Bourdieu (2006) chama a atenção para o fato de que, num estado do campo em que se vê o poder por toda a parte, é preciso saber descobrir onde ele é menos visível e também mais ignorado. “O poder simbólico é, com efeito, esse poder invisível o qual só pode ser exercido com a cumplicidade daqueles que não querem saber que lhe estão sujeitos ou mesmo que o exercem” (BOURDIEU, 2006, p.7-8). Para este sociólogo, o poder simbólico é um poder de construção da realidade que tende a estabelecer uma ordem gnoseológica: o sentido imediato do mundo (em particular do mundo social) supõe uma concepção homogênea do tempo, do espaço, do número e da causa, que torna possível a concordância entre as inteligências.

Dessa forma, o poder simbólico é o poder que permite impor significados no mundo, manter ou subverter a ordem e é reconhecido pelo público através da crença na legitimidade das palavras de quem as pronuncia. É uma forma transformada, ou seja, irreconhecível, transfigurada e legitimada, das outras formas de poder.

O poder simbólico como poder de constituir o dado pela enunciação, de fazer ver e de fazer crer, de confirmar ou de transformar a visão do mundo e, desse modo, a ação sobre o mundo, portanto, o mundo; poder quase mágico que permite obter o equivalente daquilo que é obtido pela força (física ou econômica), graças ao efeito específico da mobilização, só se exerce se for reconhecido, quer dizer, ignorado como arbitrário. (BOURDIEU, 2006, p.14)

20 Os autores desta teoria são Robert J. Aumann e Thomas C. Schelling, vencedores do prêmio Nobel de Economia 2005.
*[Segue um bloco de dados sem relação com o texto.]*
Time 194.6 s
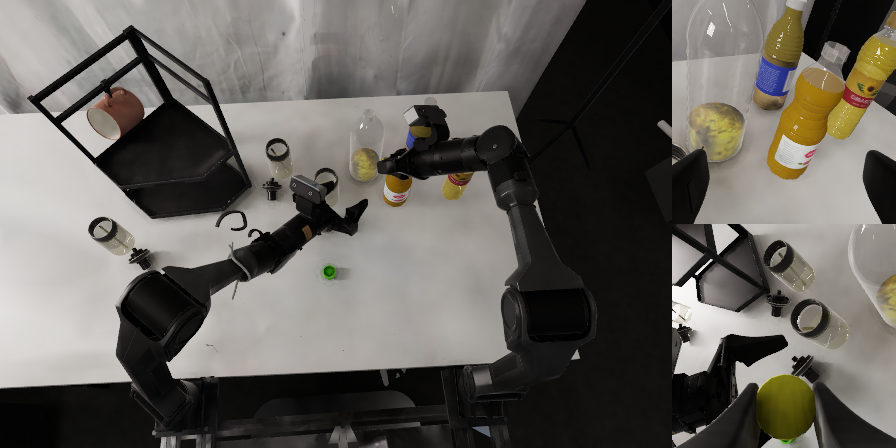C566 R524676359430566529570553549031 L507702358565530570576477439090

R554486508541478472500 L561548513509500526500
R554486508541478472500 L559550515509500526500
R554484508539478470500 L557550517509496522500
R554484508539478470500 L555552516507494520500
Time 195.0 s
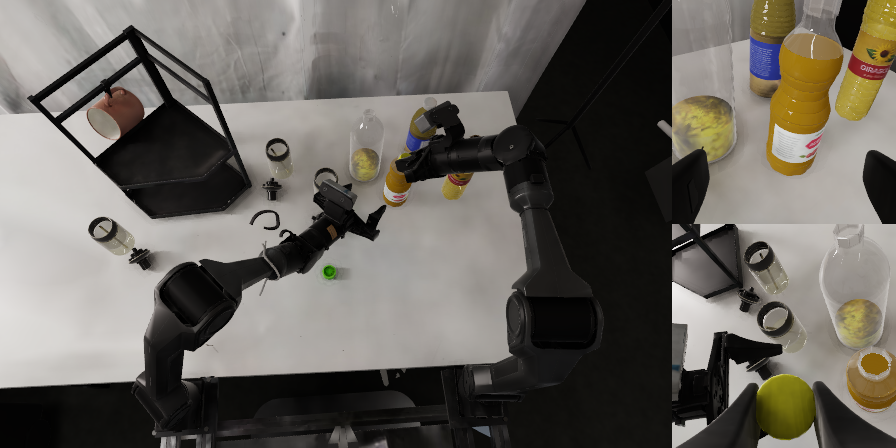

O poder simbólico é considerado, ainda, um poder de construção da realidade, que tende a estabelecer um sentido imediato do mundo. Como diz esse sociólogo, é como se fosse um poder ‘quase mágico’, uma vez que consegue alcançar aquilo que é obtido pela força (física ou econômica) sem que aquele que lhe está sujeito esteja consciente dessa dominação, ou seja, a sua violência (simbólica) é ignorada. Assim, o poder simbólico está sempre presente na luta entre dominados e dominantes, a qual ocorre através dos conflitos simbólicos da vida cotidiana.

Para Bourdieu (2006), o poder simbólico se define em uma relação determinada – e por meio desta – entre os que exercem o poder e os que lhe estão sujeitos, ou seja, na própria estrutura do campo em que se produz e reproduz a crença, é um crédito que aquele que lhe está sujeito dá a quem o exerce. Nesta relação, explica este teórico, o que está em jogo é o monopólio da violência simbólica, ou seja, o poder de impor instrumentos de conhecimento e de expressão arbitrários, embora sejam ignorados como tais. Desta forma, o poder simbólico, conforme explicado anteriormente, está na relação de determinação entre quem exerce o poder e quem lhe está subordinado - e não nos sistemas simbólicos propriamente ditos.